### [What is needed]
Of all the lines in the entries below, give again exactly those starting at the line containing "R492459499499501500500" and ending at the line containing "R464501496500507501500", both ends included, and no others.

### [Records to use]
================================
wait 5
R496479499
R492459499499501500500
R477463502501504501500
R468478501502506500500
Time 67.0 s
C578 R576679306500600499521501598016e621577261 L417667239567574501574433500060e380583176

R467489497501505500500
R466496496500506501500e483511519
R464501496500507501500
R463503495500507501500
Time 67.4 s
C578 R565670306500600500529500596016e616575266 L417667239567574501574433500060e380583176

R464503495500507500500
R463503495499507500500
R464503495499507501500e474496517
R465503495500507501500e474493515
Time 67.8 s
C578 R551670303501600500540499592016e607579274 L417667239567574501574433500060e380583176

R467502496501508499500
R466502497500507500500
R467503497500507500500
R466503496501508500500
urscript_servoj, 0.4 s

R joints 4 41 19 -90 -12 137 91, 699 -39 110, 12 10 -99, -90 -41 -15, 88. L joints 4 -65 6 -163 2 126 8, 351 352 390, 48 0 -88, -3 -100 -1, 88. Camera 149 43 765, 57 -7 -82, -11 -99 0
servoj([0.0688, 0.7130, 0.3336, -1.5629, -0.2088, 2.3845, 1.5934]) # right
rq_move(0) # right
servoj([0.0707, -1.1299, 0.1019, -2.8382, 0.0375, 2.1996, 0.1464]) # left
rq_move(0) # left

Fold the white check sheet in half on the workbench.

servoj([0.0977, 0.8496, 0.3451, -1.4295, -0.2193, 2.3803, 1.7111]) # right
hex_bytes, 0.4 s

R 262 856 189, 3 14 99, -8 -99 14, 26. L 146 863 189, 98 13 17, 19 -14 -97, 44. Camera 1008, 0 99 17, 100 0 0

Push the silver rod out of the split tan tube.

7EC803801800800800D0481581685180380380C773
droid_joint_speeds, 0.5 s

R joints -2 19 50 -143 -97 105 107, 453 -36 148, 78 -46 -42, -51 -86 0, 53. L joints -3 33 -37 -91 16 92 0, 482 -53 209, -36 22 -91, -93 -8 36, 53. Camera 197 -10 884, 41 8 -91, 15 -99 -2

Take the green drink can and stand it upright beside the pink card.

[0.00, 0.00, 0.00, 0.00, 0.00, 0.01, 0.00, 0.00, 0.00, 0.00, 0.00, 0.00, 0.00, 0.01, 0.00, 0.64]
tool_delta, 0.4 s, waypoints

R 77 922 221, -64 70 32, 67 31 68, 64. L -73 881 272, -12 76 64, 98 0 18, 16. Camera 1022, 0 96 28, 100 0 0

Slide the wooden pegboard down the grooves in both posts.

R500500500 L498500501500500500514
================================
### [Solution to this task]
R492459499499501500500
R477463502501504501500
R468478501502506500500
Time 67.0 s
C578 R576679306500600499521501598016e621577261 L417667239567574501574433500060e380583176

R467489497501505500500
R466496496500506501500e483511519
R464501496500507501500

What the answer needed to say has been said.